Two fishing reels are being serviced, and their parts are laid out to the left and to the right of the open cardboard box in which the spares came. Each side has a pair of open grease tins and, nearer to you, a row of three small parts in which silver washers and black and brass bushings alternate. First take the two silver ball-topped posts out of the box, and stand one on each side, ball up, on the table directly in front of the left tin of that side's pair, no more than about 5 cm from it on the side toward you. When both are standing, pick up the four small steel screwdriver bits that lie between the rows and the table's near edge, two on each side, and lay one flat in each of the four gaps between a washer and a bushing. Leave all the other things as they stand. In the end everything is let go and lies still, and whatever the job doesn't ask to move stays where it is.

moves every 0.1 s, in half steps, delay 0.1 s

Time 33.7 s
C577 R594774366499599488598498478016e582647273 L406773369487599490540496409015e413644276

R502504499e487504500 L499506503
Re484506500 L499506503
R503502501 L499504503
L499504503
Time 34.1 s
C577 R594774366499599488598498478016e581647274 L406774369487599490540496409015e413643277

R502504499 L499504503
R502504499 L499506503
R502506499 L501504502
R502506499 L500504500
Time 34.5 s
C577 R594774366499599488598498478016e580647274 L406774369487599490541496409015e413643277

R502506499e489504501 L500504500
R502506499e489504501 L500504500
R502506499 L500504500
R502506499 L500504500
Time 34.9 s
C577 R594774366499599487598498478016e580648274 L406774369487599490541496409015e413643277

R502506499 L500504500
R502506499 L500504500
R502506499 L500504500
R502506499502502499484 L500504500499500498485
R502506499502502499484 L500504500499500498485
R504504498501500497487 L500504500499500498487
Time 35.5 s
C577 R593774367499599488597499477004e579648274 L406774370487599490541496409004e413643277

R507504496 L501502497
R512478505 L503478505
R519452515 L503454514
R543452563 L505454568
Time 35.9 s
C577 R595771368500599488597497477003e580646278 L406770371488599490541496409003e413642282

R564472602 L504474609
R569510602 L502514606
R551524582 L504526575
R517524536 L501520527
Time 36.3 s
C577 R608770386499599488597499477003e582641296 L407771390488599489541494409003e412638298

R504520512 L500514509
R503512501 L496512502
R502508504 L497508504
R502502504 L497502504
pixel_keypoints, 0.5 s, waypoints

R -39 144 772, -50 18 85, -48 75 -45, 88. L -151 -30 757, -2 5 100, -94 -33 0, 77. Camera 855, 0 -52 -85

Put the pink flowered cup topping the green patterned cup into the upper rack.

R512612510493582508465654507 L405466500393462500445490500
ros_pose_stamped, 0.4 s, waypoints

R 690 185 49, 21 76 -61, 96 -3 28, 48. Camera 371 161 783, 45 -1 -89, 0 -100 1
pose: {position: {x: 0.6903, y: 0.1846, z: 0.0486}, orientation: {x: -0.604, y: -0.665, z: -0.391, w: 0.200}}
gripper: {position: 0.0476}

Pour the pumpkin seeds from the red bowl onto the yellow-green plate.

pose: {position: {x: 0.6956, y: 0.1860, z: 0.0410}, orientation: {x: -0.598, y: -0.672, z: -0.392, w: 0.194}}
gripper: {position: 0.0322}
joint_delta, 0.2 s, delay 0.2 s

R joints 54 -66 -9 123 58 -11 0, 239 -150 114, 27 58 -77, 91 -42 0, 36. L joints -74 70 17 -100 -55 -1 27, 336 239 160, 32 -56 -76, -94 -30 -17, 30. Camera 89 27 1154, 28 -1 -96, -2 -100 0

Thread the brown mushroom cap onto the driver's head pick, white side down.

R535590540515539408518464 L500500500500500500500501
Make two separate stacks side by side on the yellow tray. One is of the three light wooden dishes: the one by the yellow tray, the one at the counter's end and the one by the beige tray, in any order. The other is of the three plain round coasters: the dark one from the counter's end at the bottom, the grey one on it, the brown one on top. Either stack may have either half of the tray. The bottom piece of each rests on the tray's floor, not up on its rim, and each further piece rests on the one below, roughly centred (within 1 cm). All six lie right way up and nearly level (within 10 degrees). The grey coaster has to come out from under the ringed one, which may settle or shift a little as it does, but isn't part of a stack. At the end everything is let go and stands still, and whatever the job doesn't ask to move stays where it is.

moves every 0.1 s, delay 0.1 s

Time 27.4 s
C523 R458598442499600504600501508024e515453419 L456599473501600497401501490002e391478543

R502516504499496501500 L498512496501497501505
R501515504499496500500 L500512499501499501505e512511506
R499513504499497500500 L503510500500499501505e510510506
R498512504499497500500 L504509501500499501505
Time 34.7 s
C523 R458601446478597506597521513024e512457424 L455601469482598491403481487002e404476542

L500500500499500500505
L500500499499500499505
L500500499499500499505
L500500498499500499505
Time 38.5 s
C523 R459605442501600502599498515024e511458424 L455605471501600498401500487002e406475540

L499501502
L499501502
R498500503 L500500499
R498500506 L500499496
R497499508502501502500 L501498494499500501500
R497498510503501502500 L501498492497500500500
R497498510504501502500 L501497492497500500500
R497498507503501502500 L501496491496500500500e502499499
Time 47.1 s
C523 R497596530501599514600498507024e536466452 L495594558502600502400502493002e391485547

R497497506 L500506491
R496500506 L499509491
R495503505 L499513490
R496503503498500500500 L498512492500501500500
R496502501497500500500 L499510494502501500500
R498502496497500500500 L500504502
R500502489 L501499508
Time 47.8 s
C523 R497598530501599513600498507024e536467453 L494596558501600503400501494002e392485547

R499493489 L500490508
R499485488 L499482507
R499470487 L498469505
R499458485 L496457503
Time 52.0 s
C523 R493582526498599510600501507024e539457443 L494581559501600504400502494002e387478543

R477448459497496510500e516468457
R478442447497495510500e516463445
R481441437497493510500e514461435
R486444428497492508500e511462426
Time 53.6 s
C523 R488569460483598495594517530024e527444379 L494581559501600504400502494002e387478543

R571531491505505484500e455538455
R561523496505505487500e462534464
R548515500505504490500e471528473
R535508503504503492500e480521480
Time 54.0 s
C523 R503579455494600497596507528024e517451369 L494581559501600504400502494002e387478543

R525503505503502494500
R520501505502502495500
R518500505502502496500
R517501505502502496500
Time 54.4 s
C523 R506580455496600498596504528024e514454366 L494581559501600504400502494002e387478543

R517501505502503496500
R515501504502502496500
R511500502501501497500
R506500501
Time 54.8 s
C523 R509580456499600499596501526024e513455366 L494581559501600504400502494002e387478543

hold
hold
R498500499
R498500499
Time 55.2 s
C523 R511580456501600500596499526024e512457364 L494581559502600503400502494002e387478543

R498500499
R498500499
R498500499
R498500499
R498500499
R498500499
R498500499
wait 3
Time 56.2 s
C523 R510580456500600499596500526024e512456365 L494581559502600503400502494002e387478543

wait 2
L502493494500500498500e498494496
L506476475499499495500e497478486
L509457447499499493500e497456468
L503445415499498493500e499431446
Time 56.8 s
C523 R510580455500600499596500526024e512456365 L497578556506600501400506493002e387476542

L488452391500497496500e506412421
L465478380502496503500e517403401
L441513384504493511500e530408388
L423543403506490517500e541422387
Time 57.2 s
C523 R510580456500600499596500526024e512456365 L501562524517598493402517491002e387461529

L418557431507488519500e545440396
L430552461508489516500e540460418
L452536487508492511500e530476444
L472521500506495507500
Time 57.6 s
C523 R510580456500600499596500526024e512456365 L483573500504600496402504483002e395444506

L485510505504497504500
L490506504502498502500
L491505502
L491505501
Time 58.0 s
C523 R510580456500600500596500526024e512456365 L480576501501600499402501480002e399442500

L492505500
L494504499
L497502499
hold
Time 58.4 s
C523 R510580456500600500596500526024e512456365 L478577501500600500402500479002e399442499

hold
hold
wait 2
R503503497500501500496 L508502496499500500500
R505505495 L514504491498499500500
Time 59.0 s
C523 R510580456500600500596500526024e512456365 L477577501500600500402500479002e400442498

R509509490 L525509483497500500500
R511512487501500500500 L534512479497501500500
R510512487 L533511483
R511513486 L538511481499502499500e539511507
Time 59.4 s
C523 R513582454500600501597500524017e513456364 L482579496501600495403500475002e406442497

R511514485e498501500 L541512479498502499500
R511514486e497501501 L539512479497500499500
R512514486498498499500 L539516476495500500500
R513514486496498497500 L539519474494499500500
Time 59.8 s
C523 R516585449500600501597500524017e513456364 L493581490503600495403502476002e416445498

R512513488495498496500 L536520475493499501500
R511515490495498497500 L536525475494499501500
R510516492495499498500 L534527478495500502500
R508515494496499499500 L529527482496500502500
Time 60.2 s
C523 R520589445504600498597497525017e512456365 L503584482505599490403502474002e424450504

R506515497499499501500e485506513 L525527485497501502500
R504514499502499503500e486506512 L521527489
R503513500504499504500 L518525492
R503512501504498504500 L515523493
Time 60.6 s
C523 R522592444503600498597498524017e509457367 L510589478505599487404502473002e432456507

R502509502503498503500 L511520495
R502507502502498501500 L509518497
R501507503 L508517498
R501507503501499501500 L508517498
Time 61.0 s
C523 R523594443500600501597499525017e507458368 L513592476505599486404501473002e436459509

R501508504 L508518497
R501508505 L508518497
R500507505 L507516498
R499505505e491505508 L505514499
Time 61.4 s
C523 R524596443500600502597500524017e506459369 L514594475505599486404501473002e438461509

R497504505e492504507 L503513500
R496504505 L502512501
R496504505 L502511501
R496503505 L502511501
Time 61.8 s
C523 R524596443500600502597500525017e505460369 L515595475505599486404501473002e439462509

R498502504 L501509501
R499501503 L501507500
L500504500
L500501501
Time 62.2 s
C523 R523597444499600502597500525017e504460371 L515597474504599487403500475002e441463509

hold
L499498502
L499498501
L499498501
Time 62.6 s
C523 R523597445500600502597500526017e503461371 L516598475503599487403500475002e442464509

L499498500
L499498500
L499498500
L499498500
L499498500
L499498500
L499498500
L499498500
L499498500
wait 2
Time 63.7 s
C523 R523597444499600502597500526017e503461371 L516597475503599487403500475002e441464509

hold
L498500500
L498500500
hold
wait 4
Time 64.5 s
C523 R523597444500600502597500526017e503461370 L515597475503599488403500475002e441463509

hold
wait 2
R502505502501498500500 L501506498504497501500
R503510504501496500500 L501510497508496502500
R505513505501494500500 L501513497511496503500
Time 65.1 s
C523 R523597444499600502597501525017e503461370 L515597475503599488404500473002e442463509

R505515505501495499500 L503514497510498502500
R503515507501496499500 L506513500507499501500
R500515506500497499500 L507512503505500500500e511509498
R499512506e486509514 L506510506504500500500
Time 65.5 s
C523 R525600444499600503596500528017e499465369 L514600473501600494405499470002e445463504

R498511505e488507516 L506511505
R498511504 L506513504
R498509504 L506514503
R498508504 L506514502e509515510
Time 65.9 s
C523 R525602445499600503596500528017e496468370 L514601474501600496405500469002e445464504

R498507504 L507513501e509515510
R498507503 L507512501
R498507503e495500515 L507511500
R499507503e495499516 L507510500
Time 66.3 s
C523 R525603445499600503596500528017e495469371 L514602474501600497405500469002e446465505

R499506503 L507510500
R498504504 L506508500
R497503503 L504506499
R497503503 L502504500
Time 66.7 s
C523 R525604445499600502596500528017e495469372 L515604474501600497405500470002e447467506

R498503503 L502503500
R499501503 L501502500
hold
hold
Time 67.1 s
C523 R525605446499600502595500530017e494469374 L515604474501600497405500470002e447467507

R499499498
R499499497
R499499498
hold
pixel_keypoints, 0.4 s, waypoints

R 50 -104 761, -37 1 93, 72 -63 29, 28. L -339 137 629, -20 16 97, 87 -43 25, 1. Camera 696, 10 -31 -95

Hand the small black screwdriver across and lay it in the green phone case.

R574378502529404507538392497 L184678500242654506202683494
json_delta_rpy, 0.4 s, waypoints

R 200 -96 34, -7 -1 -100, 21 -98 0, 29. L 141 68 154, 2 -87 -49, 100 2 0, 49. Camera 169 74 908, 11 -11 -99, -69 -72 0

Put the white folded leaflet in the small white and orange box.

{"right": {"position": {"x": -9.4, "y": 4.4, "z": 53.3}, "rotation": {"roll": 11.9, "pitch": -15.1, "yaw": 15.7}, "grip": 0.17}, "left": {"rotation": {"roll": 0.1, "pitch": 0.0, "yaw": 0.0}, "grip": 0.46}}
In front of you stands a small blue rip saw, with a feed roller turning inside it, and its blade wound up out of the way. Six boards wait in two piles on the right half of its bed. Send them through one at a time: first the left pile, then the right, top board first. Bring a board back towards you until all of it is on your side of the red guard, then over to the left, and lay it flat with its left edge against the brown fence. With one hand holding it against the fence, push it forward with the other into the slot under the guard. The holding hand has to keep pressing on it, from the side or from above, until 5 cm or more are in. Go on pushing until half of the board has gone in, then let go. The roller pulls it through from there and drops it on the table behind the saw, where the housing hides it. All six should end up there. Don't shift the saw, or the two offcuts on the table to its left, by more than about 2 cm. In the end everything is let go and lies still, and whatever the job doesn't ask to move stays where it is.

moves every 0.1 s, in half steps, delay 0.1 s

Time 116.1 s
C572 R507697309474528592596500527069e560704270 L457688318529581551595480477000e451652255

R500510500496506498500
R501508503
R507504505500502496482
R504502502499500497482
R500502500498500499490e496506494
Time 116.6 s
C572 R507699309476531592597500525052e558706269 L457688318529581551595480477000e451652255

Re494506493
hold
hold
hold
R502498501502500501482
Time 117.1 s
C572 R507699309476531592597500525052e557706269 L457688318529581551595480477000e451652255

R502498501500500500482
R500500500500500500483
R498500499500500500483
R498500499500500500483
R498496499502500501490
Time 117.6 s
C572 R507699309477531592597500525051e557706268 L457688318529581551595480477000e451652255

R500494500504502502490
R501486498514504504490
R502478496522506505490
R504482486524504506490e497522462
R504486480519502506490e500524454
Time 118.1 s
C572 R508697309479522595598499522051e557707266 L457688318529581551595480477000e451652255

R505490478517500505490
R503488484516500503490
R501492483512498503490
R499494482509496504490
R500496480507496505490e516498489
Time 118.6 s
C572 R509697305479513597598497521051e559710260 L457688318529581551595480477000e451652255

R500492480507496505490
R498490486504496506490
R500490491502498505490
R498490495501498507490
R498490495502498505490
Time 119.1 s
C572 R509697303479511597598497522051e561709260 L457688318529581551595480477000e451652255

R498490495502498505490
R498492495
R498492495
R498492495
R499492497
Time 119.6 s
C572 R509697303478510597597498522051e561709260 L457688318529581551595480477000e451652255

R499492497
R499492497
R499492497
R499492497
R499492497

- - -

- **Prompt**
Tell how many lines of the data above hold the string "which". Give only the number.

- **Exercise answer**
2